Do you know what degeneracy mean? And don't forget about the $z$ axis.

i am not sure about the eigen states, but it looks like a harmonic oscillator so its ground state it should be ψ=N0e^-1/2 ζ ?!

What is ζ?

 

[EEnerd]

This is not clear. Can you check the exact formulation of the problem?


These are not the correct quantum numbers for the ground state.

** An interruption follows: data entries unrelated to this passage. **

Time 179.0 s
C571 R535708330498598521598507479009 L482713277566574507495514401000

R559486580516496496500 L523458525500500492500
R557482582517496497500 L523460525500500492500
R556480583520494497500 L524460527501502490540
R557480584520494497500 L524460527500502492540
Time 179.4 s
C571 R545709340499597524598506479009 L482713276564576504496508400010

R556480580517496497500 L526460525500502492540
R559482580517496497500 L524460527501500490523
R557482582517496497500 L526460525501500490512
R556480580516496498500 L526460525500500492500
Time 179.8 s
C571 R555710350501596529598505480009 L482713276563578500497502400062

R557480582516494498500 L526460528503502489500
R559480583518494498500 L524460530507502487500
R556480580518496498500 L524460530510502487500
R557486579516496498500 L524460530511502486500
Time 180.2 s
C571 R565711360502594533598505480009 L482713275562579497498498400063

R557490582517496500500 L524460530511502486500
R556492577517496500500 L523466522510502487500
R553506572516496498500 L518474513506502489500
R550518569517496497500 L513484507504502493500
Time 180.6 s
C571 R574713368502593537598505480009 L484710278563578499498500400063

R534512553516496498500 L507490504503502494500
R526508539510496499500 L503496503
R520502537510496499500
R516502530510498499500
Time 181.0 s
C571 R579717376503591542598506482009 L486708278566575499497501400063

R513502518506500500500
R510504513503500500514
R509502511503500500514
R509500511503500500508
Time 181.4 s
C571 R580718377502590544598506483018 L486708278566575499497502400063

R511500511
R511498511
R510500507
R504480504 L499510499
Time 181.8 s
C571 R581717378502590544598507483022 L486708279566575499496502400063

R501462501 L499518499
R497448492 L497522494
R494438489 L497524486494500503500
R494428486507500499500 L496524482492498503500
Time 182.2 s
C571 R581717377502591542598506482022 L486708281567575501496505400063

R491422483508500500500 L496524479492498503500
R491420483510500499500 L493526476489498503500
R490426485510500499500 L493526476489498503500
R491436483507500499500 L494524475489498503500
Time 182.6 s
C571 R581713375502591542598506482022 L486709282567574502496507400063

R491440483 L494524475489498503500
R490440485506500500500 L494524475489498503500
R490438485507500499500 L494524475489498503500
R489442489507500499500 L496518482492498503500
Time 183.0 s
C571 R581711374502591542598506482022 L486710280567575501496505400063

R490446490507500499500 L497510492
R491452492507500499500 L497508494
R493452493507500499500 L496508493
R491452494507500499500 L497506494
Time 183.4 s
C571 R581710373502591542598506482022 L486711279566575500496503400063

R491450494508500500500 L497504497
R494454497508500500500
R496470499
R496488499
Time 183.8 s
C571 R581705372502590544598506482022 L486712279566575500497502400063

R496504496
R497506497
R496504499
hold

Do you know what degeneracy mean? And don't forget about the $z$ axis.


What is ζ?

ok the questions says find the eigenstates and the corresponding energies , and the degeneracy is when many states or multiple states share the same energy value right?!

 

[EEnerd]

ok i see what i did, for ground state n=0 and that means (0,0,0) and E=3/2hw, and for the first state when y=3/4 i will get (0.1.0) , (1.0.0) ?! and E will be 3hw?!

 

[DrClaude]

and the degeneracy is when many states or multiple states share the same energy value right?!

Yes, but when the question asks for the degeneracy of a state, the answer is a single number (or formula).

 

[EEnerd]

Yes, but when the question asks for the degeneracy of a state, the answer is a single number (or formula).

oh so in ground state when we have n=0 we got degeneracy=0 or 1?! cause there is only one state !
and when we have n=1 , we have degeneracy =3 ?

 

[EEnerd]

Thanks a lot for the help, the website is actually better than our school TAs, :)

 

[DrClaude]

oh so in ground state when we have n=0 we got degeneracy=0 or 1?!
cause there is only one state !

You would call that a degeneracy of 1 (even though it is not degenerate!).

and when we have n=1 , we have degeneracy =3 ?

[/QUOTE]
Correct.